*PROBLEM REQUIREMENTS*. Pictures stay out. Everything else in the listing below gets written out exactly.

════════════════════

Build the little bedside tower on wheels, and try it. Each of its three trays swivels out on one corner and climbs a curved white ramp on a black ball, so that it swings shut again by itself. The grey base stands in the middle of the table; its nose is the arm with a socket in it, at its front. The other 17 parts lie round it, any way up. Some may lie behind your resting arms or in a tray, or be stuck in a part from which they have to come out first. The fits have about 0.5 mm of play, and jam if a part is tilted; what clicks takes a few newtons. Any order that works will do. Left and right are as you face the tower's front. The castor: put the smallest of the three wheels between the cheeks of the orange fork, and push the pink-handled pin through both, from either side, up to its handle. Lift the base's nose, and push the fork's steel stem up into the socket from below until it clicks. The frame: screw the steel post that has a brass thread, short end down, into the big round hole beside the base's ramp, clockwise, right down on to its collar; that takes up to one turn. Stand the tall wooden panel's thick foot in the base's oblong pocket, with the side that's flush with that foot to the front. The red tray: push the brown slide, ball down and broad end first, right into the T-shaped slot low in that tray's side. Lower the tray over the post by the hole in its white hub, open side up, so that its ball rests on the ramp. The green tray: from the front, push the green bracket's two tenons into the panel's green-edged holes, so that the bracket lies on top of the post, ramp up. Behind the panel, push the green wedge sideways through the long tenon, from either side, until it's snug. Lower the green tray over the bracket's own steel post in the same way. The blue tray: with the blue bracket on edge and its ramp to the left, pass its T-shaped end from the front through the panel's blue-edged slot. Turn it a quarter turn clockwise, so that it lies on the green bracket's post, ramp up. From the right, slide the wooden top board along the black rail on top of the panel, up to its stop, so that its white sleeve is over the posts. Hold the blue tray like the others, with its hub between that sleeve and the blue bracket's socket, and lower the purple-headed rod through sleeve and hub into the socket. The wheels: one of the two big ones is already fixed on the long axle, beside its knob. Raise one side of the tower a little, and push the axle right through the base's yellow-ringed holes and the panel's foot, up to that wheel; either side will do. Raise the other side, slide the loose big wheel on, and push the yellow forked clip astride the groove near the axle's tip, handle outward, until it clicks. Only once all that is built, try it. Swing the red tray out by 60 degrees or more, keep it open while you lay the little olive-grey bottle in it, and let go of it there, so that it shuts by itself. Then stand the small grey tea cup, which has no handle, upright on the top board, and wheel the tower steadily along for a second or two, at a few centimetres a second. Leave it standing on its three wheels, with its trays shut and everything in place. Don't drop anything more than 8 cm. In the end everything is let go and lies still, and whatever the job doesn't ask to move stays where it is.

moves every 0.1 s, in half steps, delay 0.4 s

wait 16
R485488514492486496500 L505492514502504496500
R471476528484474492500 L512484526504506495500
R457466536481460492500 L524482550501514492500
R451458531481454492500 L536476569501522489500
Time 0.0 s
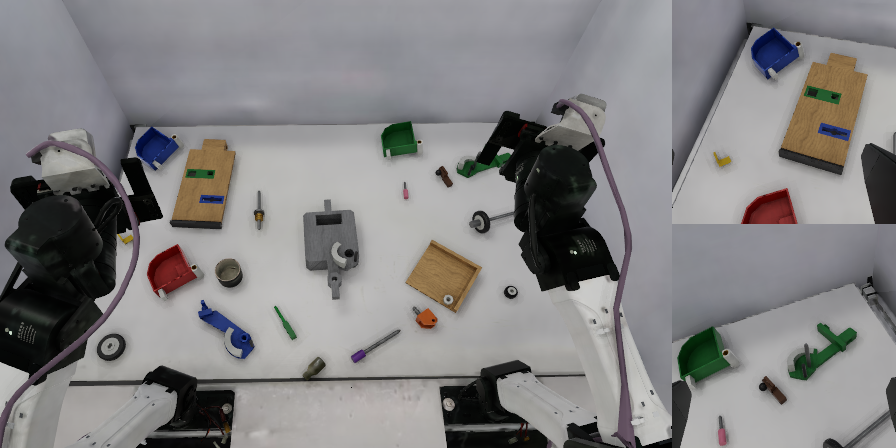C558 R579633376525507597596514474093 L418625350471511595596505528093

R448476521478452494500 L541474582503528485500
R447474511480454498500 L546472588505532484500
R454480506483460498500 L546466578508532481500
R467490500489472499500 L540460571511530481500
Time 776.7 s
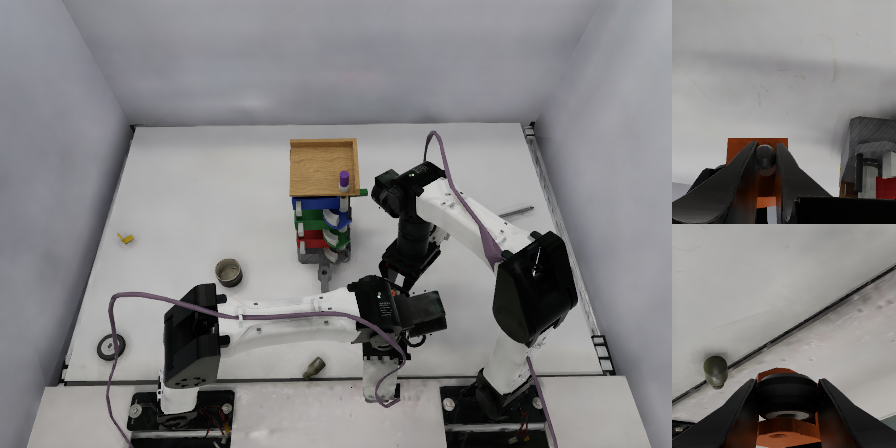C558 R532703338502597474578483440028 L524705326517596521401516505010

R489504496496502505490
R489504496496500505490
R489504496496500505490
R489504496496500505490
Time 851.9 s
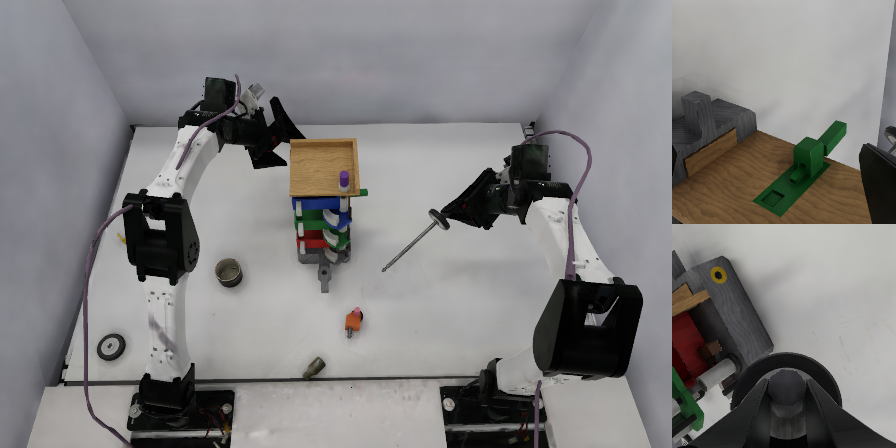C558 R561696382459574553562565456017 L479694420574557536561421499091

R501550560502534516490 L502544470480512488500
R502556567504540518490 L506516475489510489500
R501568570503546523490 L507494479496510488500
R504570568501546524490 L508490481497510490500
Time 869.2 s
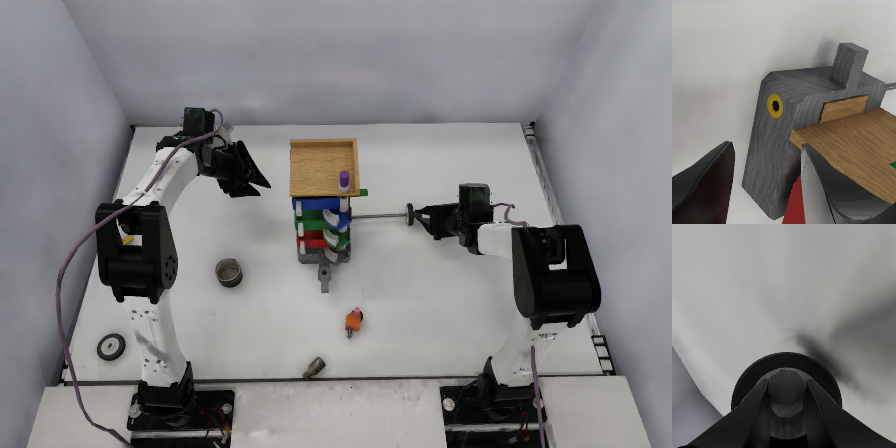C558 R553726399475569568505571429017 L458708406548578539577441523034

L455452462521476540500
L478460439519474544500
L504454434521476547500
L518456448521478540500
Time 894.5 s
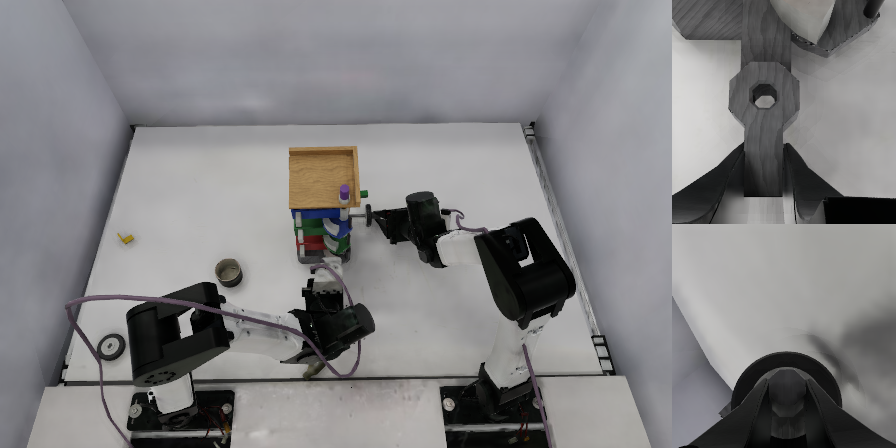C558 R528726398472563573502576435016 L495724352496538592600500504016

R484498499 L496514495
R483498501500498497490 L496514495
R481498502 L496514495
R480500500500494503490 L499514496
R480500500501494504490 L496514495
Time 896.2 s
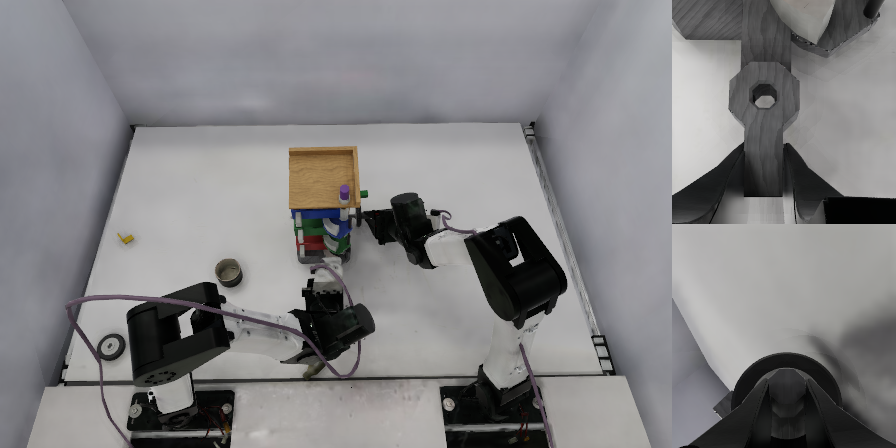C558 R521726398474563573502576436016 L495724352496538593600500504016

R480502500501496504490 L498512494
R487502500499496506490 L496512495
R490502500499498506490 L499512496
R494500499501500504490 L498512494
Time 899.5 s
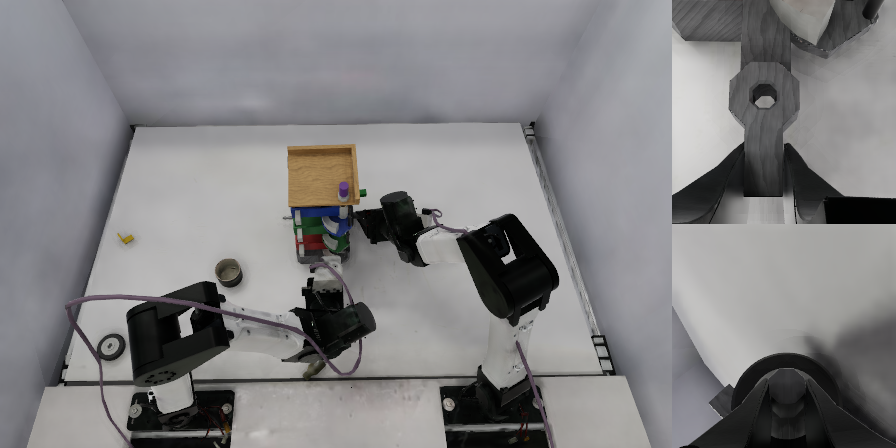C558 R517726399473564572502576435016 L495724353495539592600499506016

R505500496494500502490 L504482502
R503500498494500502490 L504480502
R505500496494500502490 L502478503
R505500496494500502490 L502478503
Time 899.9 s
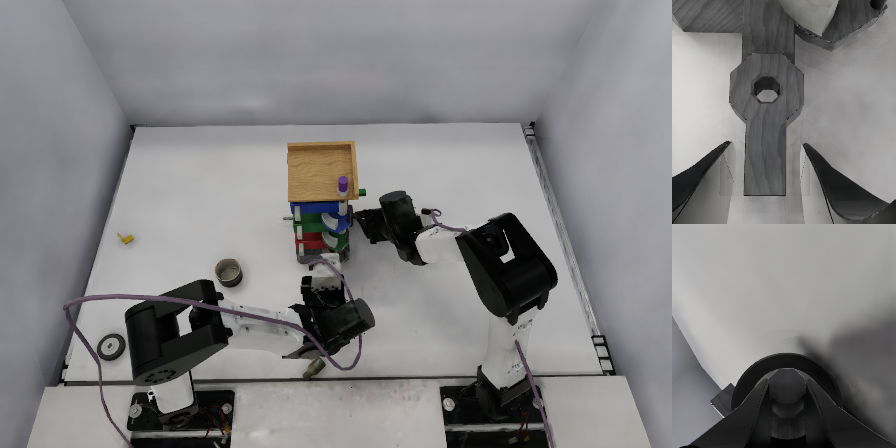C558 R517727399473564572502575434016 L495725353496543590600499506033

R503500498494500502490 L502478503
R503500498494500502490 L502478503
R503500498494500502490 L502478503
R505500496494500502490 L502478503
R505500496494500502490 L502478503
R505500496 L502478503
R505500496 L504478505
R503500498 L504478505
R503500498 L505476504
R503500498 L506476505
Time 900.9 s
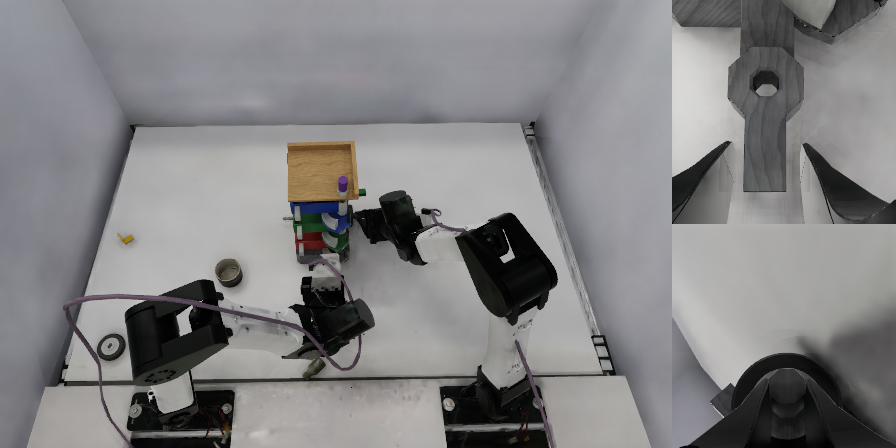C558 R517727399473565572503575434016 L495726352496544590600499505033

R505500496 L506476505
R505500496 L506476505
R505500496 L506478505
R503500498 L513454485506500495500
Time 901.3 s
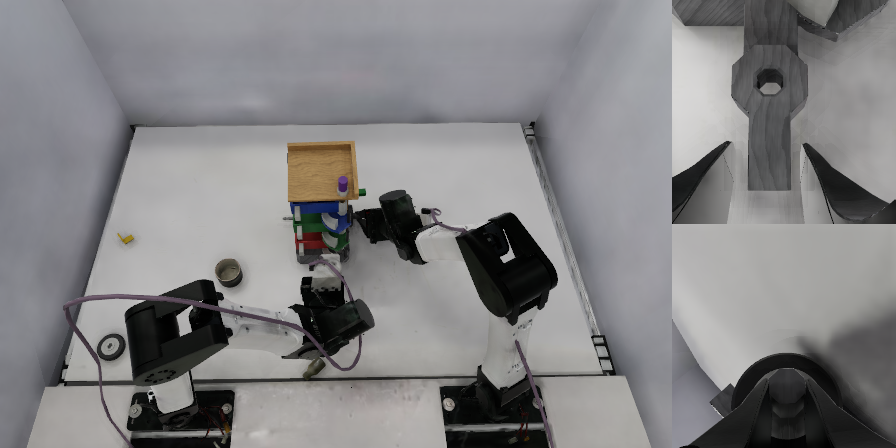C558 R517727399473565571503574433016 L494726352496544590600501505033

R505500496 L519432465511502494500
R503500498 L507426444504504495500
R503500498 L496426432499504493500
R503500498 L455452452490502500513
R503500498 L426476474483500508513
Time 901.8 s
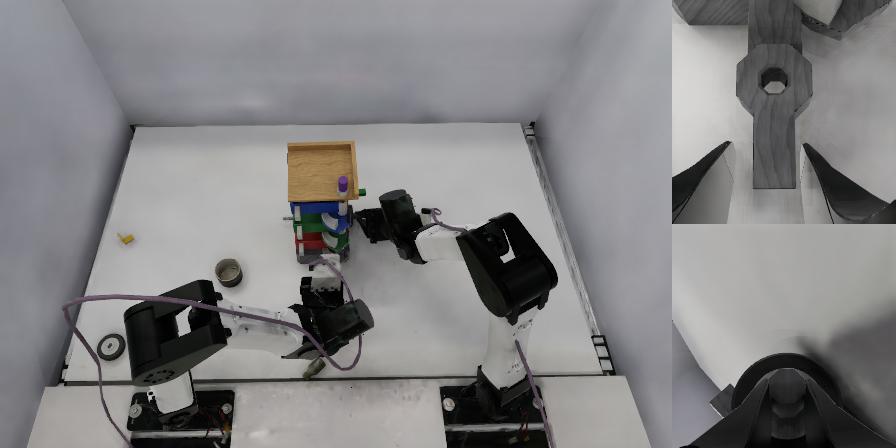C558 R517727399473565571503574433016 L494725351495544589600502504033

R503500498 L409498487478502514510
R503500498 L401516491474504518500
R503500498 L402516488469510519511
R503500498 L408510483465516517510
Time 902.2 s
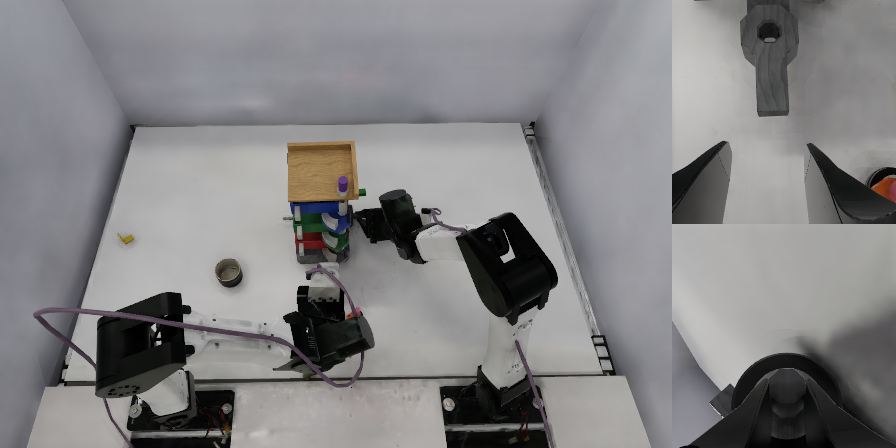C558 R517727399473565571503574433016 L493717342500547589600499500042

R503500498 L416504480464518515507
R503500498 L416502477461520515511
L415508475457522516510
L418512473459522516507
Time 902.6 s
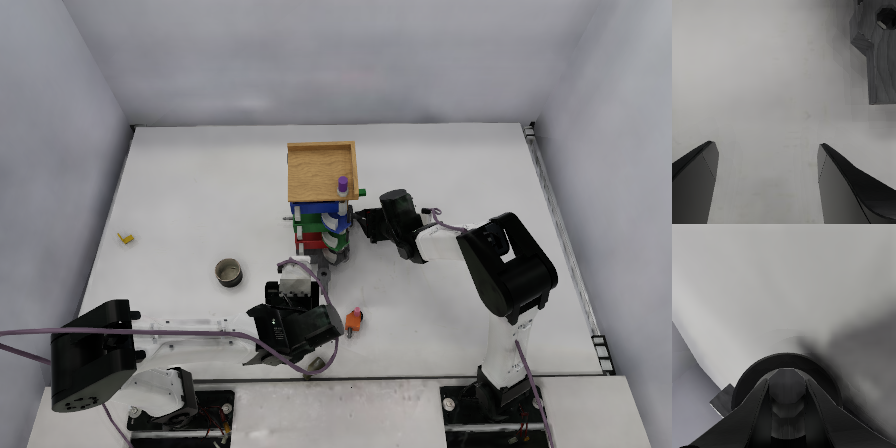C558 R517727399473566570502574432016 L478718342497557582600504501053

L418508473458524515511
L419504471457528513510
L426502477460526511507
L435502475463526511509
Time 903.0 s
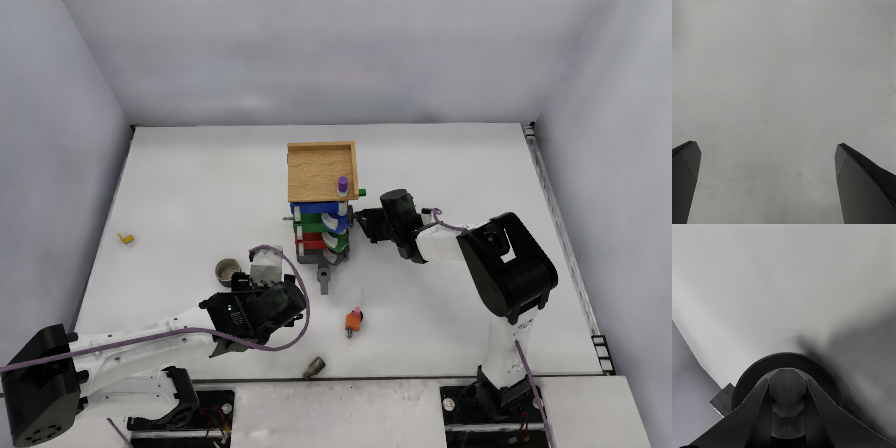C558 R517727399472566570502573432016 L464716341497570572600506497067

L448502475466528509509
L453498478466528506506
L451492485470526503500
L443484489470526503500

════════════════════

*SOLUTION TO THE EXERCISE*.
Build the little bedside tower on wheels, and try it. Each of its three trays swivels out on one corner and climbs a curved white ramp on a black ball, so that it swings shut again by itself. The grey base stands in the middle of the table; its nose is the arm with a socket in it, at its front. The other 17 parts lie round it, any way up. Some may lie behind your resting arms or in a tray, or be stuck in a part from which they have to come out first. The fits have about 0.5 mm of play, and jam if a part is tilted; what clicks takes a few newtons. Any order that works will do. Left and right are as you face the tower's front. The castor: put the smallest of the three wheels between the cheeks of the orange fork, and push the pink-handled pin through both, from either side, up to its handle. Lift the base's nose, and push the fork's steel stem up into the socket from below until it clicks. The frame: screw the steel post that has a brass thread, short end down, into the big round hole beside the base's ramp, clockwise, right down on to its collar; that takes up to one turn. Stand the tall wooden panel's thick foot in the base's oblong pocket, with the side that's flush with that foot to the front. The red tray: push the brown slide, ball down and broad end first, right into the T-shaped slot low in that tray's side. Lower the tray over the post by the hole in its white hub, open side up, so that its ball rests on the ramp. The green tray: from the front, push the green bracket's two tenons into the panel's green-edged holes, so that the bracket lies on top of the post, ramp up. Behind the panel, push the green wedge sideways through the long tenon, from either side, until it's snug. Lower the green tray over the bracket's own steel post in the same way. The blue tray: with the blue bracket on edge and its ramp to the left, pass its T-shaped end from the front through the panel's blue-edged slot. Turn it a quarter turn clockwise, so that it lies on the green bracket's post, ramp up. From the right, slide the wooden top board along the black rail on top of the panel, up to its stop, so that its white sleeve is over the posts. Hold the blue tray like the others, with its hub between that sleeve and the blue bracket's socket, and lower the purple-headed rod through sleeve and hub into the socket. The wheels: one of the two big ones is already fixed on the long axle, beside its knob. Raise one side of the tower a little, and push the axle right through the base's yellow-ringed holes and the panel's foot, up to that wheel; either side will do. Raise the other side, slide the loose big wheel on, and push the yellow forked clip astride the groove near the axle's tip, handle outward, until it clicks. Only once all that is built, try it. Swing the red tray out by 60 degrees or more, keep it open while you lay the little olive-grey bottle in it, and let go of it there, so that it shuts by itself. Then stand the small grey tea cup, which has no handle, upright on the top board, and wheel the tower steadily along for a second or two, at a few centimetres a second. Leave it standing on its three wheels, with its trays shut and everything in place. Don't drop anything more than 8 cm. In the end everything is let go and lies still, and whatever the job doesn't ask to move stays where it is.

moves every 0.1 s, in half steps, delay 0.4 s

wait 16
R485488514492486496500 L505492514502504496500
R471476528484474492500 L512484526504506495500
R457466536481460492500 L524482550501514492500
R451458531481454492500 L536476569501522489500
Time 0.0 s
C558 R579633376525507597596514474093 L418625350471511595596505528093

R448476521478452494500 L541474582503528485500
R447474511480454498500 L546472588505532484500
R454480506483460498500 L546466578508532481500
R467490500489472499500 L540460571511530481500
Time 776.7 s
C558 R532703338502597474578483440028 L524705326517596521401516505010

R489504496496502505490
R489504496496500505490
R489504496496500505490
R489504496496500505490
Time 851.9 s
C558 R561696382459574553562565456017 L479694420574557536561421499091

R501550560502534516490 L502544470480512488500
R502556567504540518490 L506516475489510489500
R501568570503546523490 L507494479496510488500
R504570568501546524490 L508490481497510490500
Time 869.2 s
C558 R553726399475569568505571429017 L458708406548578539577441523034

L455452462521476540500
L478460439519474544500
L504454434521476547500
L518456448521478540500
Time 894.5 s
C558 R528726398472563573502576435016 L495724352496538592600500504016

R484498499 L496514495
R483498501500498497490 L496514495
R481498502 L496514495
R480500500500494503490 L499514496
R480500500501494504490 L496514495
Time 896.2 s
C558 R521726398474563573502576436016 L495724352496538593600500504016

R480502500501496504490 L498512494
R487502500499496506490 L496512495
R490502500499498506490 L499512496
R494500499501500504490 L498512494
Time 899.5 s
C558 R517726399473564572502576435016 L495724353495539592600499506016

R505500496494500502490 L504482502
R503500498494500502490 L504480502
R505500496494500502490 L502478503
R505500496494500502490 L502478503
Time 899.9 s
C558 R517727399473564572502575434016 L495725353496543590600499506033

R503500498494500502490 L502478503
R503500498494500502490 L502478503
R503500498494500502490 L502478503
R505500496494500502490 L502478503
R505500496494500502490 L502478503
R505500496 L502478503
R505500496 L504478505
R503500498 L504478505
R503500498 L505476504
R503500498 L506476505
Time 900.9 s
C558 R517727399473565572503575434016 L495726352496544590600499505033

R505500496 L506476505
R505500496 L506476505
R505500496 L506478505
R503500498 L513454485506500495500
Time 901.3 s
C558 R517727399473565571503574433016 L494726352496544590600501505033

R505500496 L519432465511502494500
R503500498 L507426444504504495500
R503500498 L496426432499504493500
R503500498 L455452452490502500513
R503500498 L426476474483500508513
Time 901.8 s
C558 R517727399473565571503574433016 L494725351495544589600502504033

R503500498 L409498487478502514510
R503500498 L401516491474504518500
R503500498 L402516488469510519511
R503500498 L408510483465516517510
Time 902.2 s
C558 R517727399473565571503574433016 L493717342500547589600499500042

R503500498 L416504480464518515507
R503500498 L416502477461520515511
L415508475457522516510
L418512473459522516507
Time 902.6 s
C558 R517727399473566570502574432016 L478718342497557582600504501053

L418508473458524515511
L419504471457528513510
L426502477460526511507
L435502475463526511509
Time 903.0 s
C558 R517727399472566570502573432016 L464716341497570572600506497067

L448502475466528509509
L453498478466528506506
L451492485470526503500
L443484489470526503500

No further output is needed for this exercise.